Each function binding generates a function pointer at compile time, which are passed to the JNI function RegisterNatives. Each of these function pointers points at a static member function of a template class, where the template parameters capture the type information extracted from the function signature. When the function is invoked through the pointer, the function makes the appropriate type conversions to cast Java types into C++ types and back. For example, the C++ function signature

bool func(const std::string& str, const std::vector<int32_t>& vec, double d);

causes the function adapter template to be instantiated with parameter types std::string, std::vector<int32_t> and double and return type bool. When Java calls the pointer through JNI, the adapter transforms the types std::string and std::vector<int32_t>. (double and bool need no transformation.) For each transformed type, a temporary object is created, all of which are then used in invoking the original function func.

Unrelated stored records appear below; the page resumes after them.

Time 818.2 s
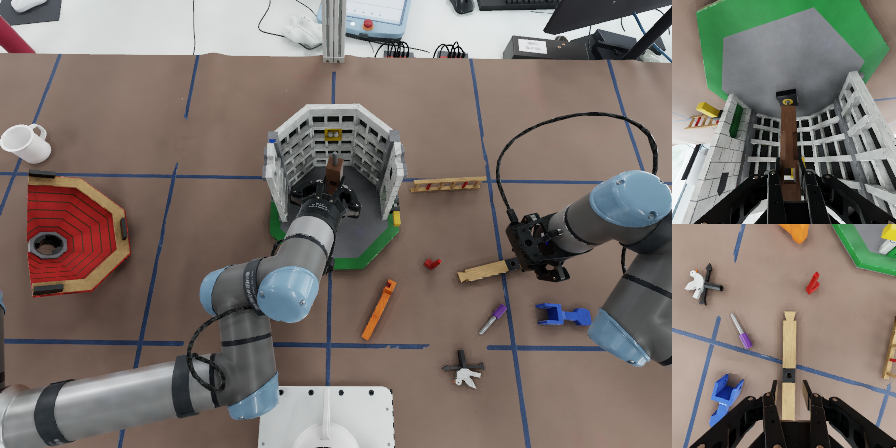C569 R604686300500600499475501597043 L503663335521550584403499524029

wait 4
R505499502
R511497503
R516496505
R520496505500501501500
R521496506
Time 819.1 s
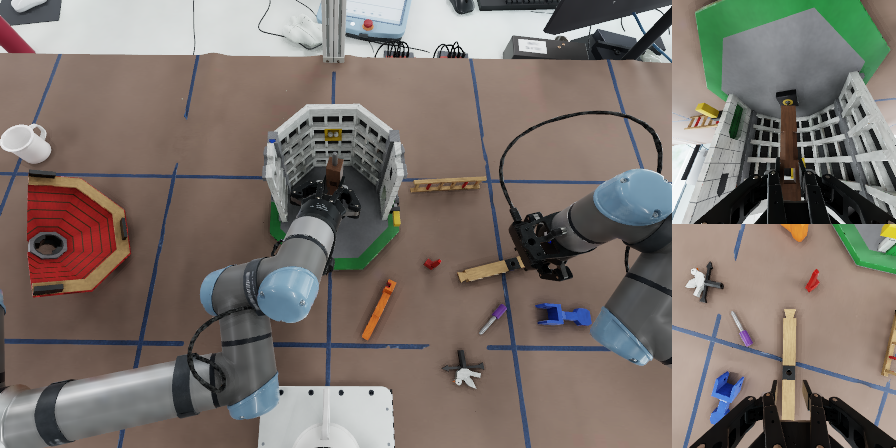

Internally, field bindings utilize JNI accessor functions like GetObjectField and SetObjectField to extract and populate Java objects. Like with function bindings, javabind uses C++ type information to make the appropriate JNI function call. For instance, setting a field with type double entails a call to GetDoubleField (from Java to C++) or SetDoubleField (from C++ to Java). If the type is a composite type, such as a std::vector<T>, then a Java object is constructed recursively, and then set with SetObjectField. For example,

  • Setting a field of type std::vector<boxed<int32_t>> first creates a java.util.ArrayList with JNI's NewObject, then sets elements with the add method (invoked using JNI's CallBooleanMethod), performing boxing for the primitive type int with valueOf, and finally uses SetObjectField with the newly created java.util.ArrayList instance.
  • Setting an std::vector<std::string> field involves creating a java.util.ArrayList with JNI's NewObject, and a call to JNI's NewStringUTF for each string element. The strings are then added to the java.util.ArrayList instance with add, and finally to the field with SetObjectField.